Plastic bottles may offer cheap solution
Scientists at Switzerland’s Federal Institute for Environmental Science and Technology have been promoting solar water disinfection using an inexpensive plastic bottle as one way to combat the spread of waterborne diseases for over a decade.
Waterborne diseases are the biggest threats to the lives of the recent tsunami survivors, according to the World Health Organisation (WHO), based in Geneva, Switzerland. It estimated that up to 150,000 people could face outbreaks of cholera, typhoid and dysentery, along with diarrhoea. Every year, some 1.6 million diarrhoeal deaths related to unsafe water, most of them children under the age of five.

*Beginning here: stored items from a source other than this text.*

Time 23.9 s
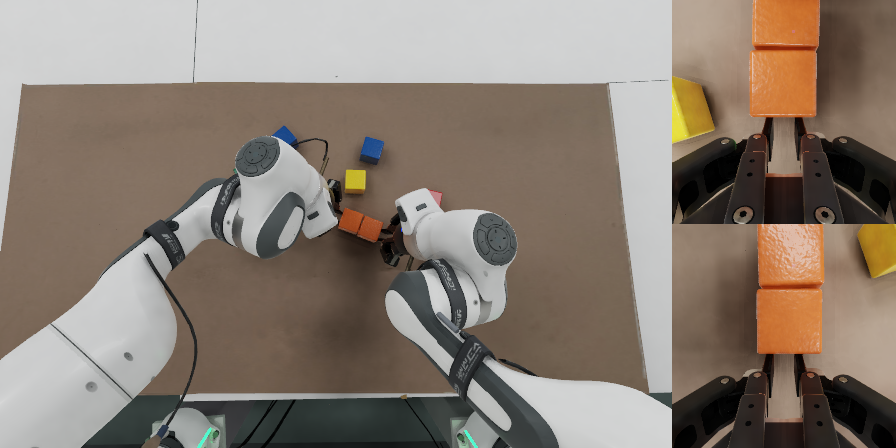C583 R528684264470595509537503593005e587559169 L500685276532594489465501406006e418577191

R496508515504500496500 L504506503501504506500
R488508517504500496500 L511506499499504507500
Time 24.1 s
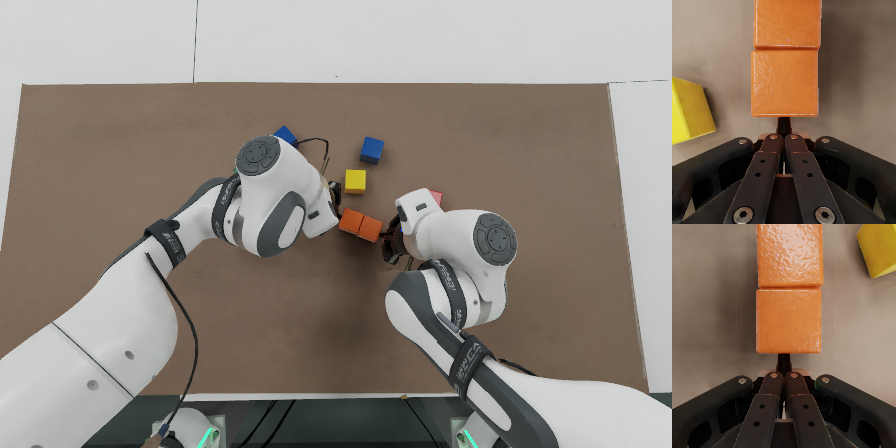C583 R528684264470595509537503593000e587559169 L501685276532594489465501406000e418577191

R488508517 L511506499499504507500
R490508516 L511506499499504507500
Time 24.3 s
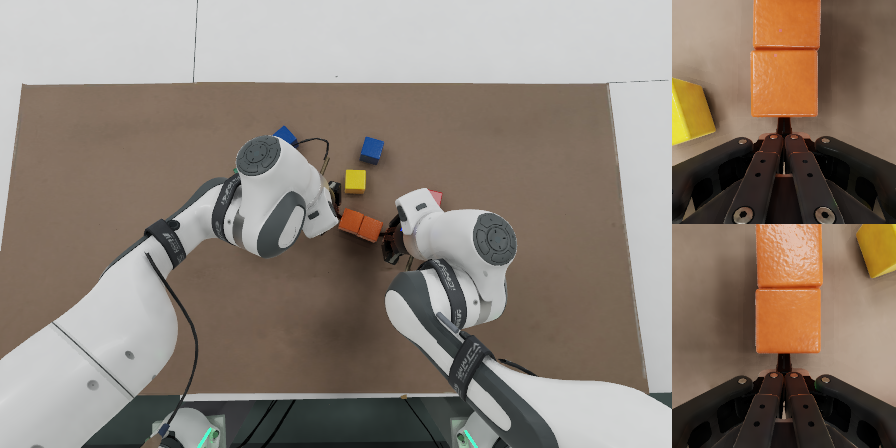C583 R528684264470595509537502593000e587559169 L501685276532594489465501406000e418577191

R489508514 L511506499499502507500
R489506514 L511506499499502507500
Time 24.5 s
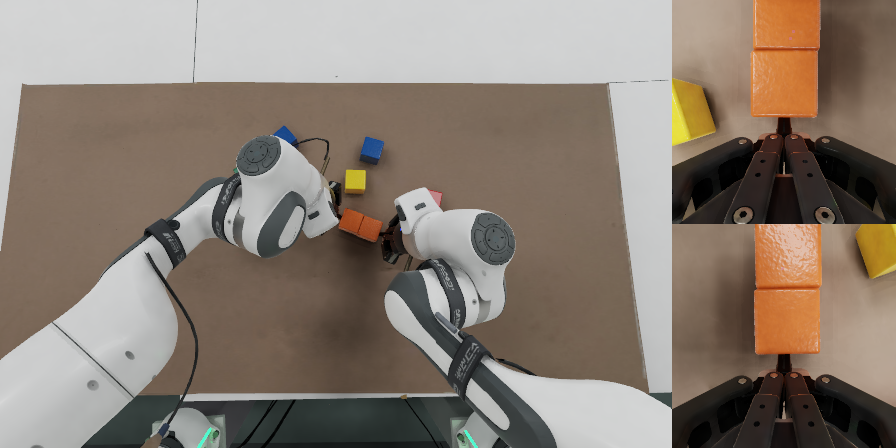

Solar water disinfection or Sodis, is already in use in 20 countries, and is a cheap alternative to expensive water purification systems. People can clean water in clear plastic bottles by filling them, shaking them and then leaving them in the sun for at least six hours, if possible on a sheet of corrugated iron or a roof. Radiation from sunlight and the increased temperature of the water are enough to kill many forms of bacteria and viruses.
The Swiss Agency for Development and Cooperation (SDC) recommended the use of the system in the areas affected by the tsunami where no proper water treatment system were in operation before. Sodis projects are underway in other Asian countries, including India, Sri Lanka and Thailand, not in any areas struck by the tsunami, but some are close to the disaster zones.